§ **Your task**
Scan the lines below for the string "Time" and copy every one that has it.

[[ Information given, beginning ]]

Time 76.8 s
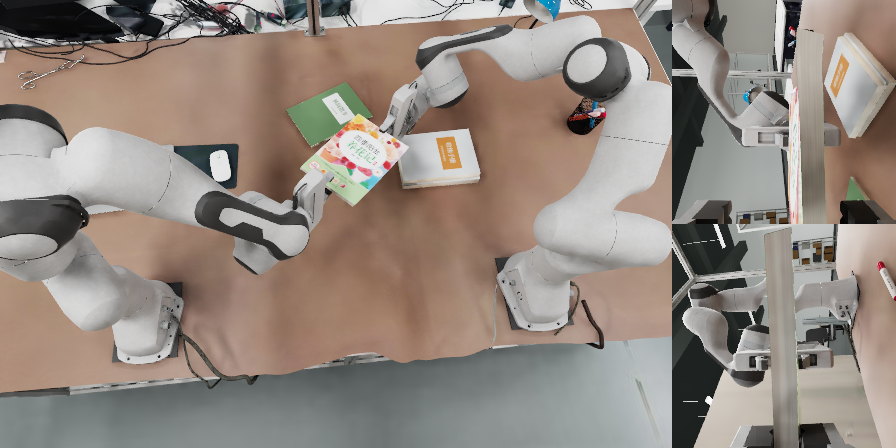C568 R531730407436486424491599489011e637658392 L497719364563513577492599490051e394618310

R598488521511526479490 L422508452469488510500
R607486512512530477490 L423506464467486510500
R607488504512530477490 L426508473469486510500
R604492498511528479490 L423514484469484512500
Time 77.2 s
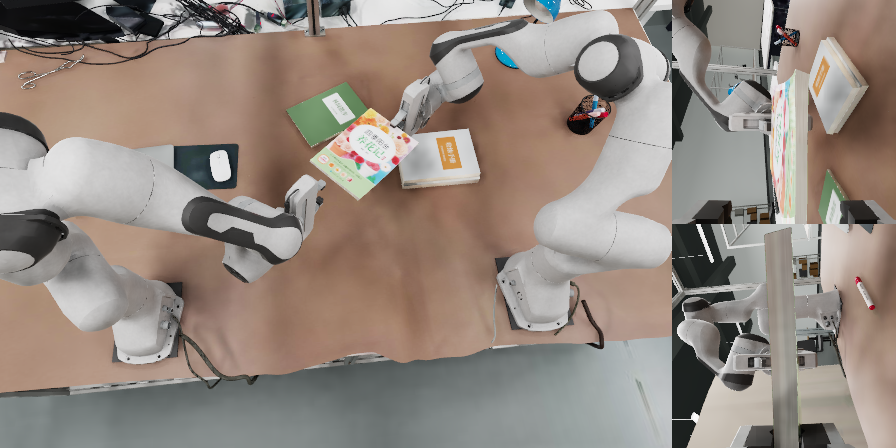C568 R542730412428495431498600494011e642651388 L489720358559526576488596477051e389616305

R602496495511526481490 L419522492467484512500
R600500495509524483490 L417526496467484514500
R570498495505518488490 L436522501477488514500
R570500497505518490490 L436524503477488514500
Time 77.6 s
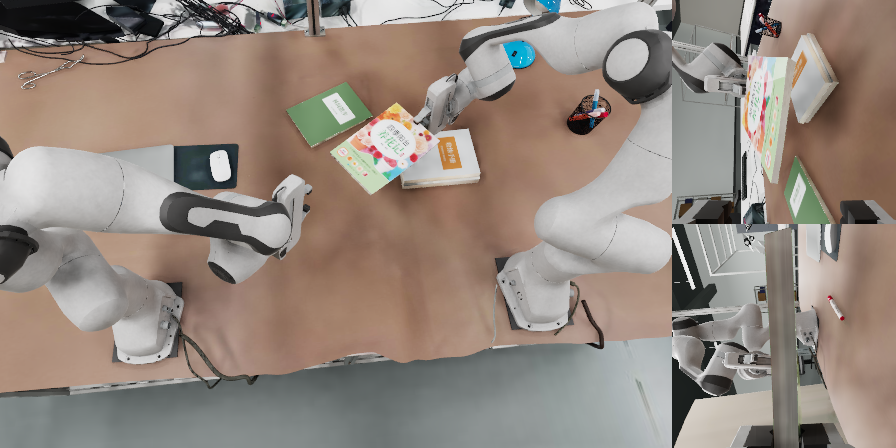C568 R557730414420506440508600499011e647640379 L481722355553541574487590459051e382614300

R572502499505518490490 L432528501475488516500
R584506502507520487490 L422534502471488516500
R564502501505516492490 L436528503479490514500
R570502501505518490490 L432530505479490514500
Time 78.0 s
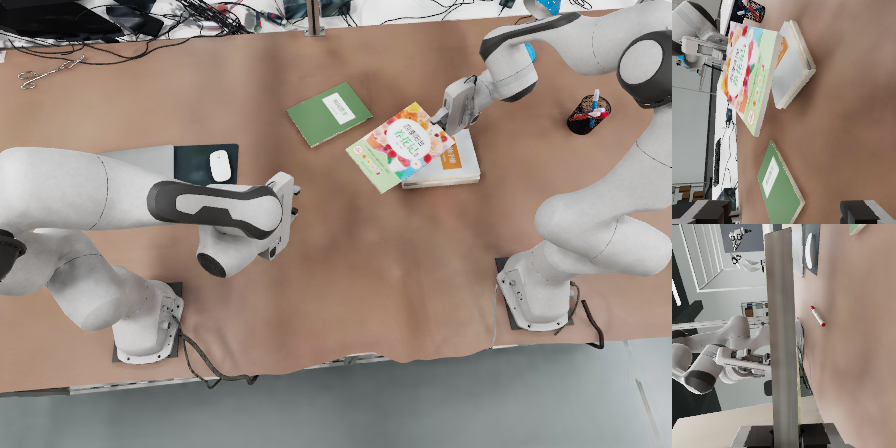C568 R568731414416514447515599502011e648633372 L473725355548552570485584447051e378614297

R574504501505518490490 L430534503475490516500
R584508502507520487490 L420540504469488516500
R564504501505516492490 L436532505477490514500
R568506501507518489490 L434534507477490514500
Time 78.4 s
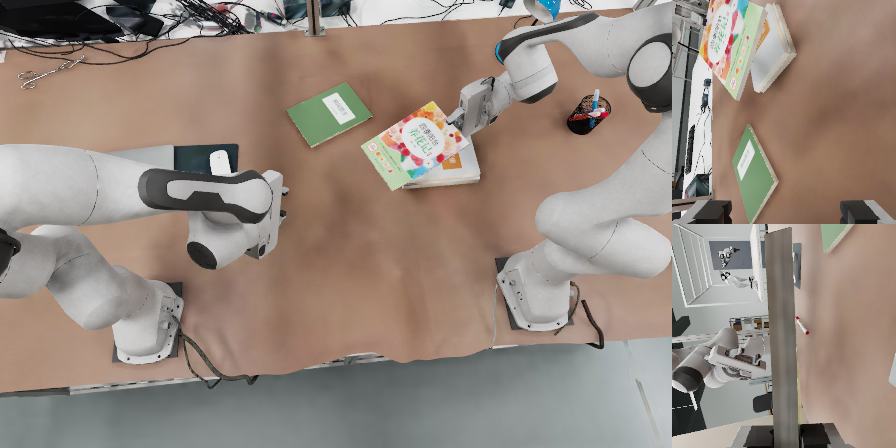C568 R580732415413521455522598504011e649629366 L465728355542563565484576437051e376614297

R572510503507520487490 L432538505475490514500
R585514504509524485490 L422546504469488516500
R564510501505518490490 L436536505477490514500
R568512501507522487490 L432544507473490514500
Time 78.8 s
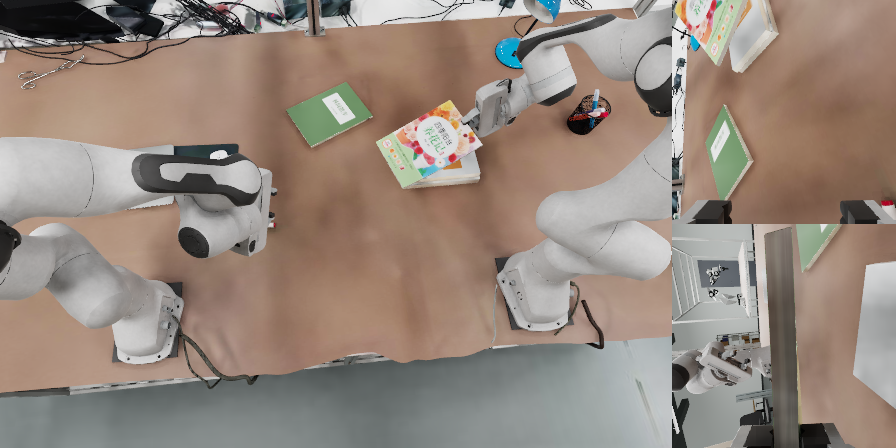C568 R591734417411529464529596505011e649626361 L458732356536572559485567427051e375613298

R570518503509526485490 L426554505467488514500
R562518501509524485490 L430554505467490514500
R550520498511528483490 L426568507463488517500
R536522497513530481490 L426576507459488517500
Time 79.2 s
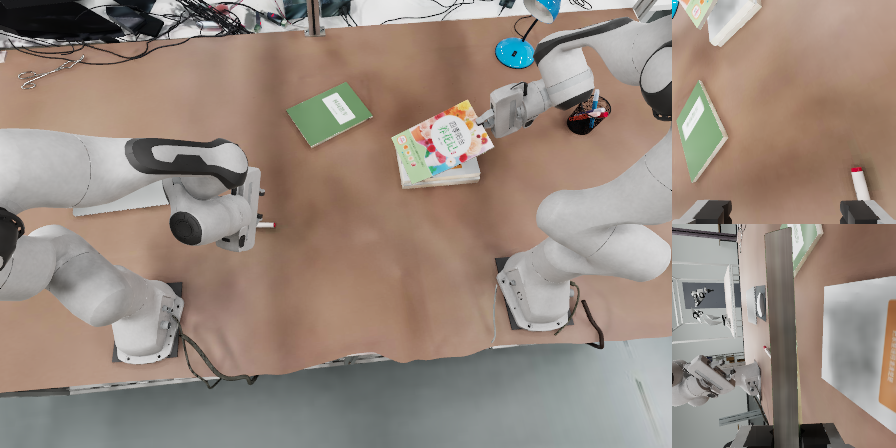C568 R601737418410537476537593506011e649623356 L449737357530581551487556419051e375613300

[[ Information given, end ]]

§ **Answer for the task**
Time 76.8 s
Time 77.2 s
Time 77.6 s
Time 78.0 s
Time 78.4 s
Time 78.8 s
Time 79.2 s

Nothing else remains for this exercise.